As information technology gains more momentum than ever, the demand for solutions that would help with automation and predictive analytics soars. That’s why AI has become a household name and a source of a competitive edge for any business.

Among the technologies that attract a lot of interest for business owners are facial recognition and emotion recognition algorithms. These two are tightly related as emotion recognition is the natural progression for facial recognition. However, there are problems in this regard that we’ll return to later in the article.

Infographic: emotion recognition technology today

Today, the emotion recognition market is estimated to grow exponentially in the next five years, from $19.5 billion in 2020 to $37.1 billion in 2026. Other sources name an even higher number of $85 billion that could be reached in 2025. These estimations demonstrate the growing business need that exists despite the obvious and hidden flaws of the current emotion recognition technology.

In our new article, we take a look at what emotion recognition is, how it works, how it can be used, and also the problems that surround this technology. Let’s dive in!

What Is Emotion Recognition Artificial Intelligence?

AI reading human faces to recognize emotions

Emotion recognition is the natural progression of facial recognition technology. Currently, emotion detection (or mood detection, as it is also known) is based on the universal emotion theory that has a set of six “basic” emotions: fear, anger, happiness, sadness, disgust, and surprise. This theory was proposed, researched, and defended by Paul Ekman, a well-known American psychologist.

Some algorithms may have a seventh emotion, like Microsoft’s Face API that has contempt added to the algorithm. This traditional approach, however, is sometimes seen as lacking and incomplete by researchers engaged in this area of human psychology.

So basically what emotion recognition algorithms do is predict the emotion of a person based on their facial expression at the moment. This allows estimating the user reaction to certain content, offered products, the engagement in the process, etc. (depending on the area of implementation of the emotion recognition algorithm). Let’s dive a little deeper into the inner workings of such algorithms.

Inside Out: How Do Emotion Recognition AI Algorithms Work?

How emotion recognition works

The process of building an emotion recognition model, like any other AI project, starts with project planning and data collection. You can read more about the stages of an AI project and the collection of datasets in our dedicated articles.
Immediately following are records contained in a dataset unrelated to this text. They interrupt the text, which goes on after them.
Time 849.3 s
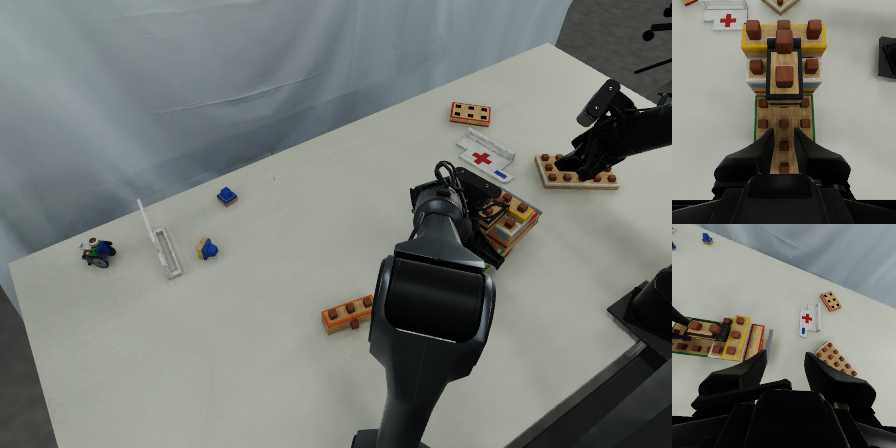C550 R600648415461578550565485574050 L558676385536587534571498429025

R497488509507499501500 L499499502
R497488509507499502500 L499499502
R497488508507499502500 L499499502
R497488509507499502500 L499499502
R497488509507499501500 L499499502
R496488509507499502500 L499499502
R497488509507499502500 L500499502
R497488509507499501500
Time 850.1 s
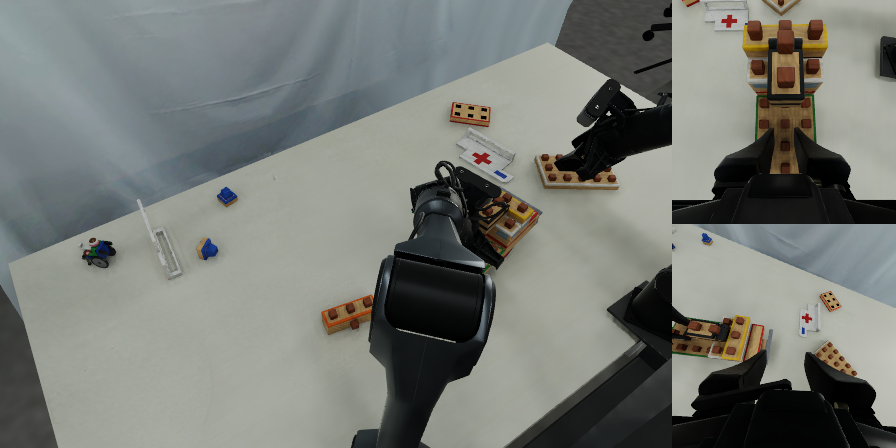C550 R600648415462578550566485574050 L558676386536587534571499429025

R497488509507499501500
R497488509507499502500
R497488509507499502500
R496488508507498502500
Let’s stop for a while on the data collected for an emotion recognition model. It is an essential (and most laborious) part of the future algorithm as it requires a lot of time and effort to be collected, processed, secured, and annotated. This data is required to train the emotion recognition model, which is basically a process that allows the machine to understand how to interpret the data you show to it.

Naturally, for the proper work of an emotion recognition algorithm, you need to ensure the data you collect is of high quality, devoid of blind spots and biases. When collecting the data, it’s useful to remember the major governing principle for this process: garbage in—garbage out. If you feed low-quality data into your algorithm, you shouldn’t expect any high-quality predictions.
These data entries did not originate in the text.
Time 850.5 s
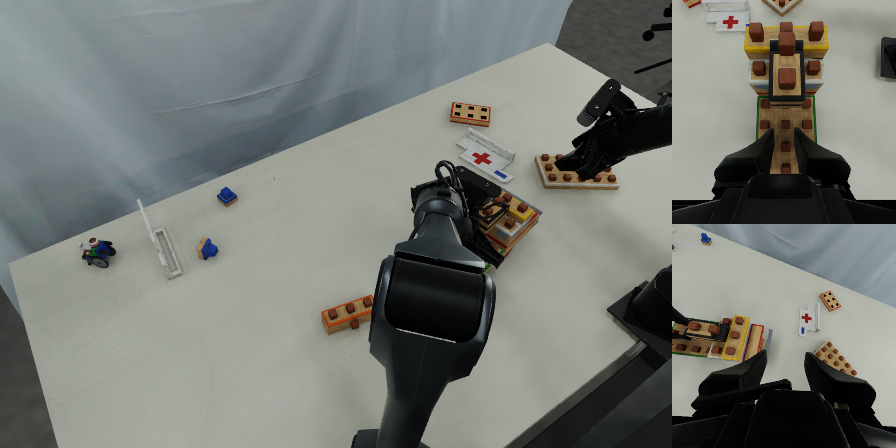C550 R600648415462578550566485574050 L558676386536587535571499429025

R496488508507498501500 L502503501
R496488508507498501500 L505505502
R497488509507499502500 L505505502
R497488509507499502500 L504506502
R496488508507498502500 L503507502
Let’s say you’ve collected 10.000 photos of people in different emotional states. A blind spot would be having no Asian, Middle Eastern, or Latin people in the dataset. A bias would be collecting photos of men only with frowning or smiling faces. Either case would lead to the inability of a computer to understand and predict these corner cases that the algorithm will see in real life.
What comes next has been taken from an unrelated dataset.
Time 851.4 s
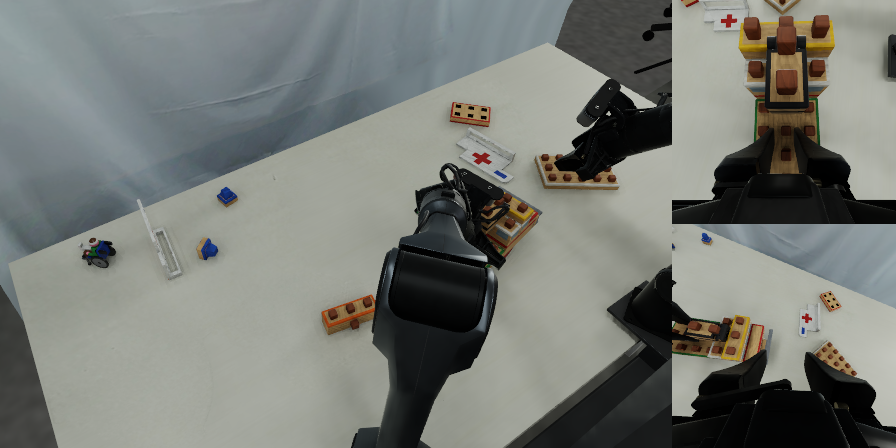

Then there’s the process of data annotation aka data labeling that helps to translate our vision of the data into a machine-readable format. This is achieved by the addition of meaningful labels to each data piece. What does this mean for an emotion recognition algorithm?

Remember that hypothetical dataset of 10.000 photos you’ve collected for the previous step? Now it’s time to label each of the photos for training (and reserving some part of it for testing and validation, naturally). Usually, a keypoint (or landmark) annotation is used by placing key points on the faces of the people and then adding tags like “happy”, “angry”, “sad”, “surprised”, etc.

Can you spot the problem already? The labelers who annotate the photos usually don’t have the context for the facial expressions of people on these photos. Which means that the annotation tags may be incorrect. On the other hand, the human annotators aren’t devoid of natural bias and may more commonly see certain races, genders, or ethnicities as more hostile, less scared, inherently joyful, etc. That’s why it’s still nearly impossible to get rid of the data noise in the system, which means the emotion detection algorithms will keep reproducing human errors and bias.

How to Use AI for Facial and Emotion Recognition: The Problems and Risks of Mood and Emotion Detection AI

Infographic: The industries that could benefit from emotion recognition AI

Certain sources claim that the accuracy of emotion recognition models based on facial expressions reaches 96.43%. So what seems to be the problem? There are a few, actually, from the scientific background to biases in data collection and annotation to privacy issues.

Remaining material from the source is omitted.